口にパンぶっこんで行かないと間に合わない~!!!
私はもも!ごく普通の高校生!

今日も「遅刻遅刻~!って言いながら曲がり角でイケメンとぶつかって目が合って恋に落ちる」っていうシチュを体験するために走ってます!!
もも
もも
あれ、いつもここで「いってらっしゃい気を付けてね」って言ってくれるおばあさんがいない!
もも
もも
あ!いつもここで「今日のネイルの色は何色?」って聞いてくる小学生がいない!
皆どこ行っちゃったんだろ…
そんなことを考えてたら


ドン!!誰かにぶつかってしまった。
もも
もも
(イケメン来た??)
れの
れの
ご、ごごごごめん!!もも!
もも
もも
んだよ、れのかよくそ
れの
れの
あわわわわ!!そんな性格だから「遅刻遅刻~!って言いながら曲がり角でイケメンとぶつかって目が合って恋に落ちる」っていうシチュを体験できないんだよ~!
もも
もも
うるせえなあほんとに。
自覚済みだよ自覚済み!!!

まずこの街にイケメンなんているわけないでしょ。
れの
れの
ねえこの記事見て!!
もも
もも
私の話に何か答えろや
…なになに?
もも
もも
今日から嘘をついたら強制的に魔法少女にしますぅ!?
誰がこんなくそみたいな決まり作ったんだ?
てかなんのために?この世界に某魔法少女アニメに出てくるような敵がいるの??
れの
れの
あ、このことについて政府が会見するらしいよ
れのが手に持っているスマホを横画面にし、音量を上げた。


政府「えー、魔法少女の件に関してですが、今まさに必要とされているのが「魔法少女」です。
   理由はですね、たった一つです。
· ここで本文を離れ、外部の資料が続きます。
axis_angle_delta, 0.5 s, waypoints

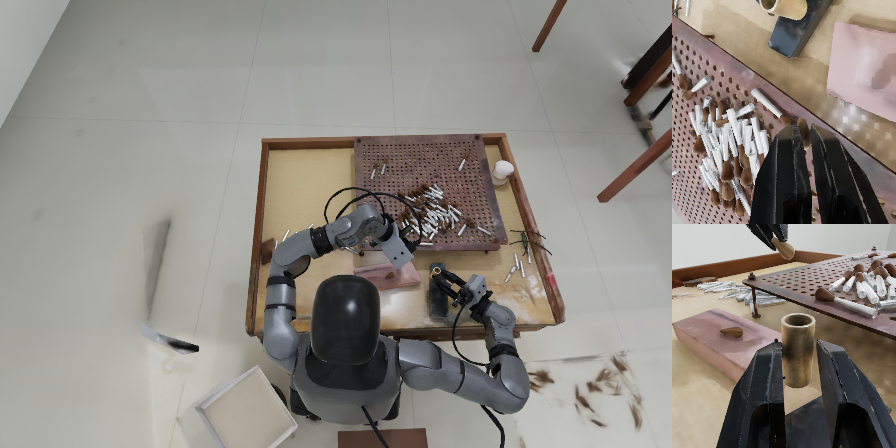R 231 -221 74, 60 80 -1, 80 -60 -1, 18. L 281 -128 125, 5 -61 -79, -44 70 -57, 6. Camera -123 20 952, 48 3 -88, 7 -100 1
警察が消えたから!!

   以上を持ちまして、今回の会見は終了させていただきます。」
もも
もも
…政府は馬鹿なんか?
れの
れの
でも警察が消えたって…
どうして消えたんだろう。
てか、普通に住民もいないし。
もも
もも
住民もいないよね?
れの
れの
はっ!
もしかして…悪い何かに連れ去られたとか…!!
もも
もも
いやいや流石に…いや、あるわ。バチバチにある。
れの
れの
でしょ?
とにかく私たちは嘘をついたらダメってことね。

でも魔法少女が出ないと悪い何かは倒せないんじゃ…
もも
もも
それはまたあとで!!
今は学校に行くんだよ!!!
れの
れの
う、うん。
それにしても、どうして急にそんなことになるのだろうか。
嘘をついたらダメってことは____友人にテストの点数聞かれたときに嘘ついて「86点だよ~!」ってごまかせないってこと!?!?

最悪だ…
無意識に嘘ついてることがあるかもしれない…
気をつけなきゃ。
もも
もも
(多分大丈夫。いずれ魔法少女は出てくるはず。)


この時はまだ怖さというものを知らなかった。




























私が魔法少女になるまでは。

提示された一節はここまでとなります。